On July 21, 2006, the Office of the Children’s Lawyer (“OCL”) was appointed to represent the children at the request of the Applicant. The alienating behaviour, however, continued despite the involvement of the OCL. In order to increase his contact with the children, the Applicant, for example, would have to go to the extent of leaving notes for the children under the garage door. Court orders and suggestions made by the OCL were also not abided by the Respondent, even though the OCL strongly felt that the family dynamics exhibited in this particular case could not continue.

As a result of all of the foregoing, the court was led to conclude that the Respondent had ‘conducted a consistent and overwhelming campaign, for more than a decade, to alienate [the Applicant’s] three children from him”. The Court further remarked that the Respondent’s unrelenting behaviour towards the children was ‘tantamount to emotional abuse’. Thus, the court ultimately decided that an order granting the Applicant sole custody was the most appropriate and least harmful remedy in this particular case.
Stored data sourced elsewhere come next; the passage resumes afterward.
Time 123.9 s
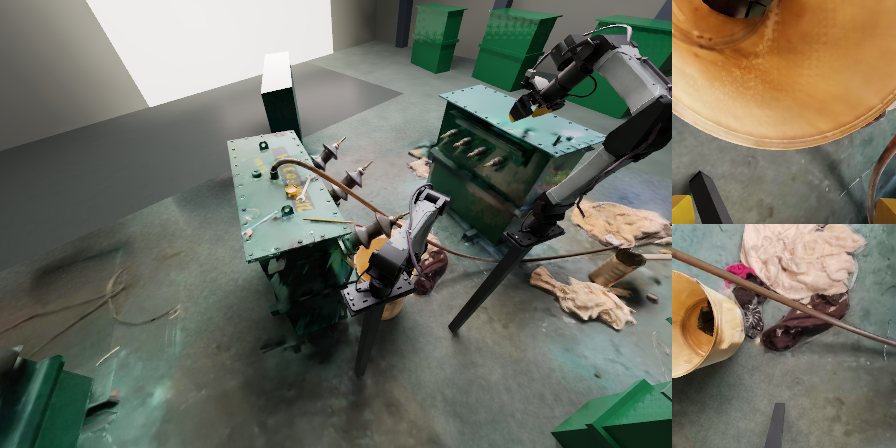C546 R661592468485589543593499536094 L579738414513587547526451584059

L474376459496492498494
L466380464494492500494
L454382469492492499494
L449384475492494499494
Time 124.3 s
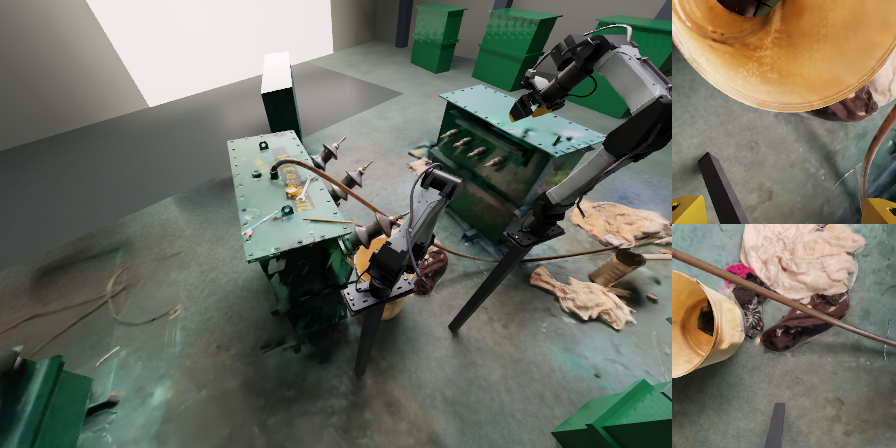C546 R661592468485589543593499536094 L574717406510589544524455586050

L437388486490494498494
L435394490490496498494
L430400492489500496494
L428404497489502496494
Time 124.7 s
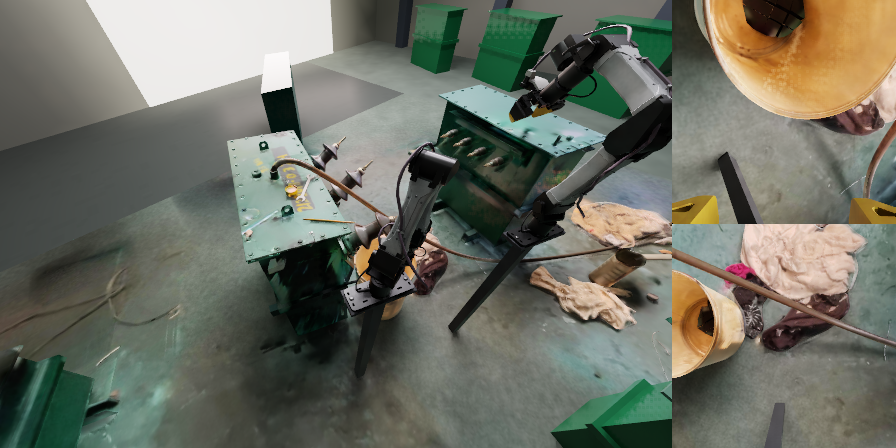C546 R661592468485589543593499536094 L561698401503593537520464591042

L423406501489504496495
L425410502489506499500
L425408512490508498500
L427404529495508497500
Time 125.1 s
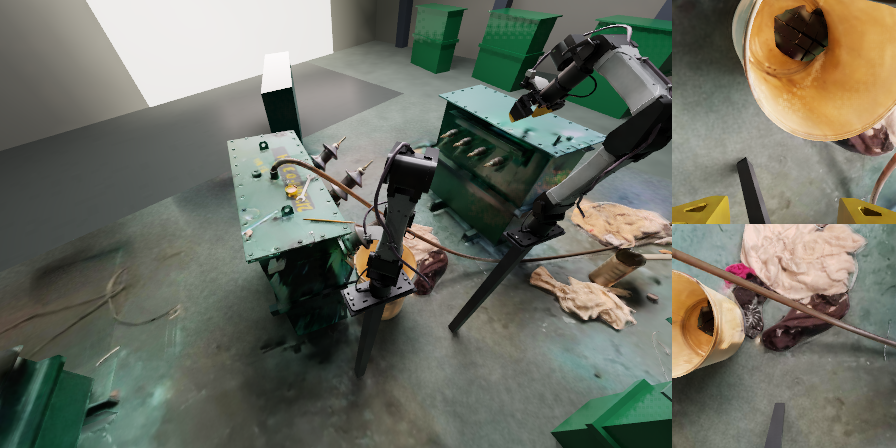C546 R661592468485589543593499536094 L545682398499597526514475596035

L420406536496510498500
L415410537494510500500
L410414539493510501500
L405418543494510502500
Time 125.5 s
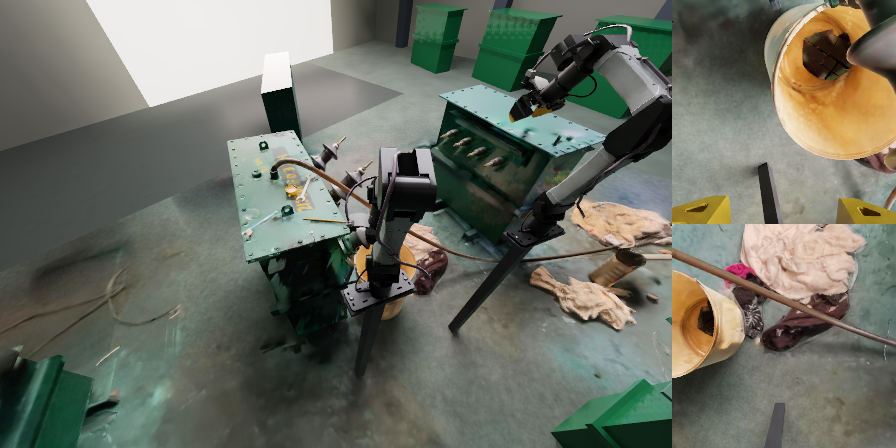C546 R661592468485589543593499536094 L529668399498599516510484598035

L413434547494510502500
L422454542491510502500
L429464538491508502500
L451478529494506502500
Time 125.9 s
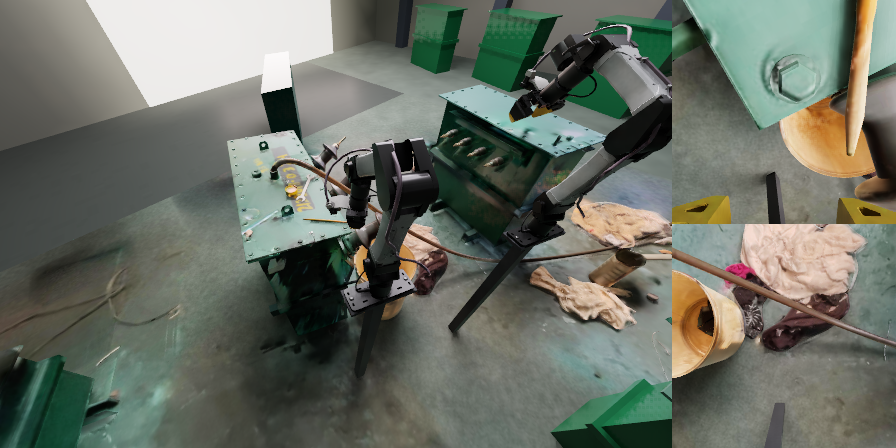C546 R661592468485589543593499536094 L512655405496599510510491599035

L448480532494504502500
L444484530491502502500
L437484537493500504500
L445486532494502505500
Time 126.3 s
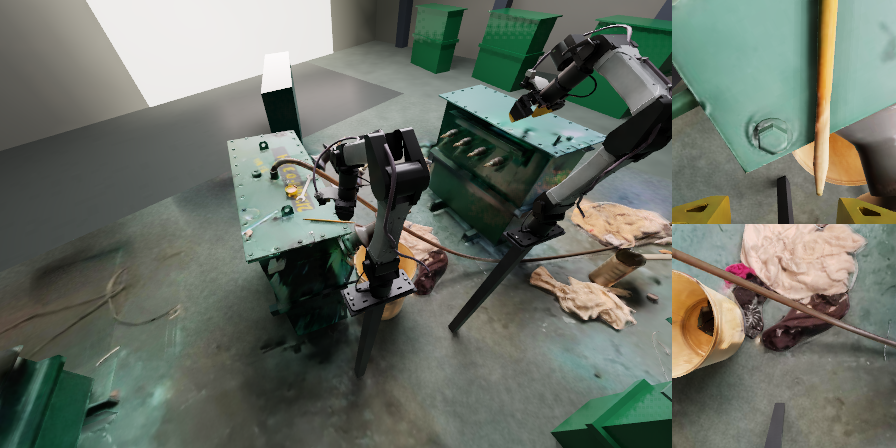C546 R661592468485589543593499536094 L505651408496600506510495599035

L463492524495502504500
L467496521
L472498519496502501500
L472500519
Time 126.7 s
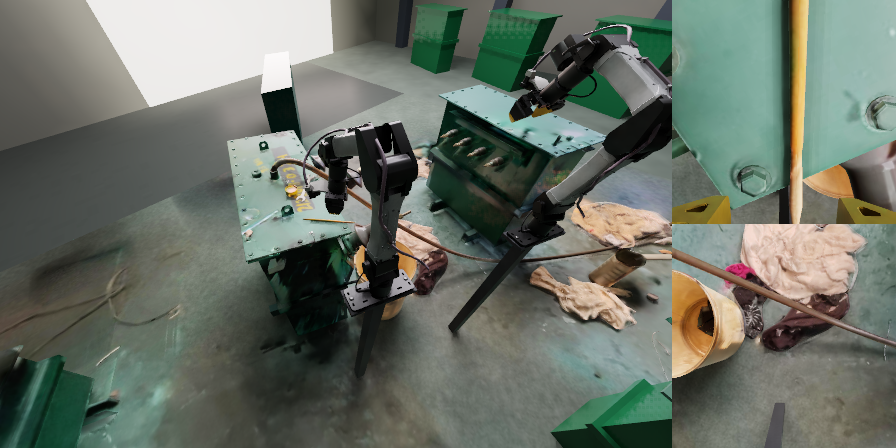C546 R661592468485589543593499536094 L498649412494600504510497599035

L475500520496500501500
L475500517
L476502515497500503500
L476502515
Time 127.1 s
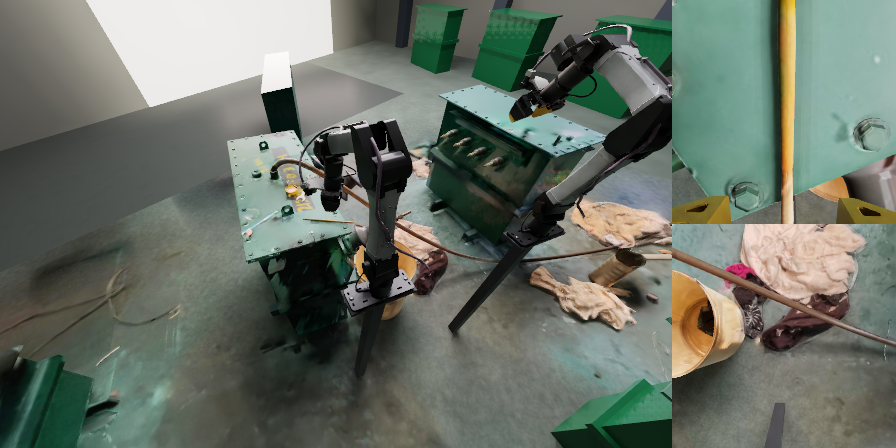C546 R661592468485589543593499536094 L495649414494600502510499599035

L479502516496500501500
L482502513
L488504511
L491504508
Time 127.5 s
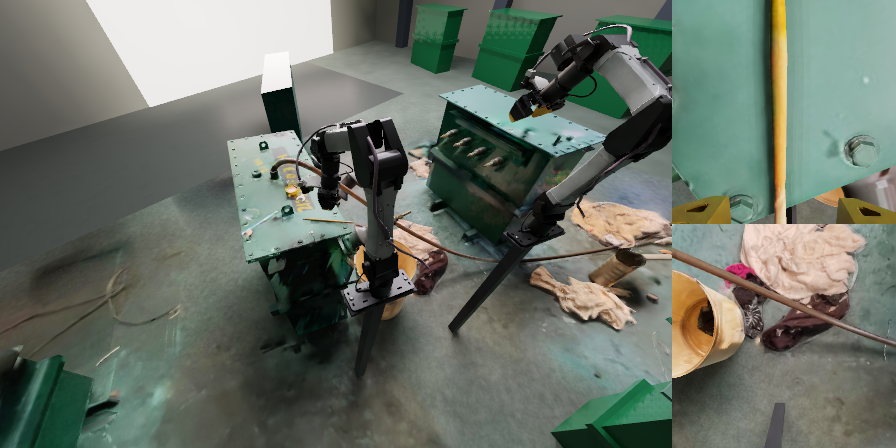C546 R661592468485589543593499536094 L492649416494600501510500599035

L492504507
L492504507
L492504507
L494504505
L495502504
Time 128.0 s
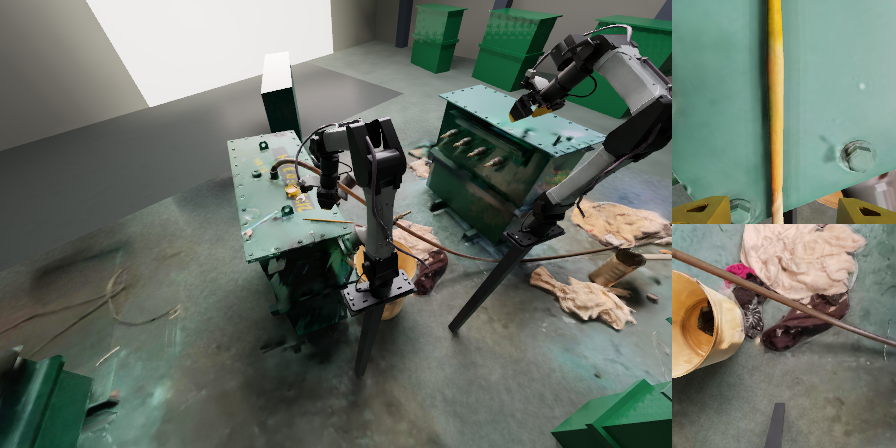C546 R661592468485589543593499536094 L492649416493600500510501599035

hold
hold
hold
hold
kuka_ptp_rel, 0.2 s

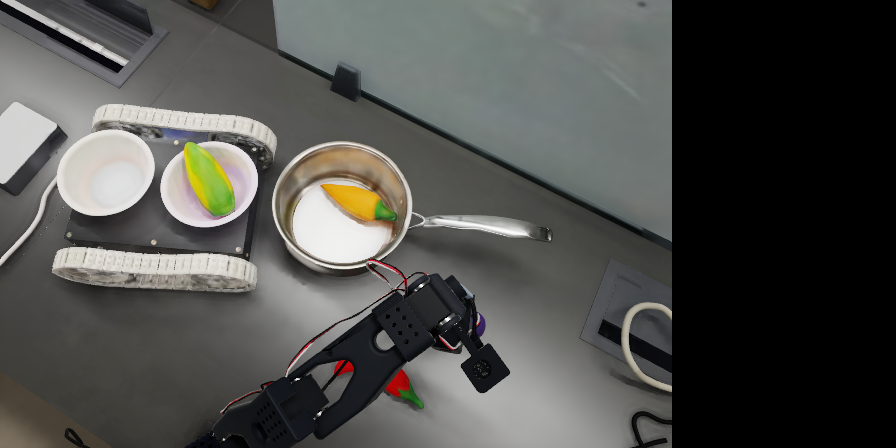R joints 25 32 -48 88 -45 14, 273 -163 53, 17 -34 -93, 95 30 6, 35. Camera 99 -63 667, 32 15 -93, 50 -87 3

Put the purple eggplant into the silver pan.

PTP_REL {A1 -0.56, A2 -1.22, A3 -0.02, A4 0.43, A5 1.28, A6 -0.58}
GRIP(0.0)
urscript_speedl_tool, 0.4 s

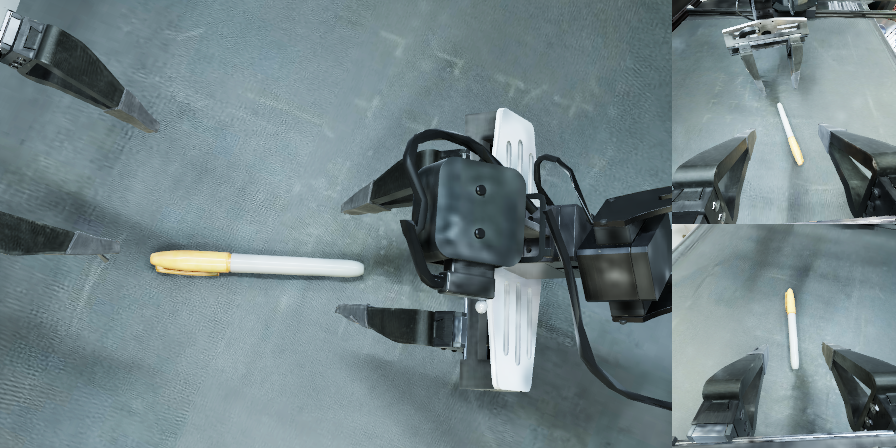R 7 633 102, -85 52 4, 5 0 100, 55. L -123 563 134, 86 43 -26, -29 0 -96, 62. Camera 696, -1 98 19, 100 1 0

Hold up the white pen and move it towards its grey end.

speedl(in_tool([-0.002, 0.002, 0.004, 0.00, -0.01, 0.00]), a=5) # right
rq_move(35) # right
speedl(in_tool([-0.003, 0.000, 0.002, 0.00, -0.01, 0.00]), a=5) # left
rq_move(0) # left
In addition to the grant of the Applicant’s sole custody order, the court also instructed that no access be given to the Respondent for a period of time as recommended by counsellors engaged to treat the children, save and except for the purposes of counselling. Further, the court ordered that the children would be required to attend a special intensive therapy program for children affected by ‘parental alienation syndrome’, the costs of which would be borne out by the Respondent.

As a result of the Respondent’s uncooperative behaviour with the court and Applicant up until the date of trial, the court was satisfied that the Respondent could only hinder the healing process between the Applicant and the children if access were to be given to her. Therefore, the Respondent’s reinstitution of access to the children would only be considered by the court once the Respondent demonstrated genuine willingness to change her unacceptable behaviour. Thus, paradoxically, the children would be temporarily alienated from the problem parent in an attempt to repair the damage that was created as a result of the original alienation. What the court finds particularly persuasive in its decision is the fact that the Applicant was a very sympathetic litigant, as he had tried for over a decade to do everything he possibly could to have some meaningful contact with the children. The court commented on how remarkable it was that the Applicant did not just give in to the Respondent’s persistence in keeping the children away from him over the last fourteen years, “as most parents probably would have”.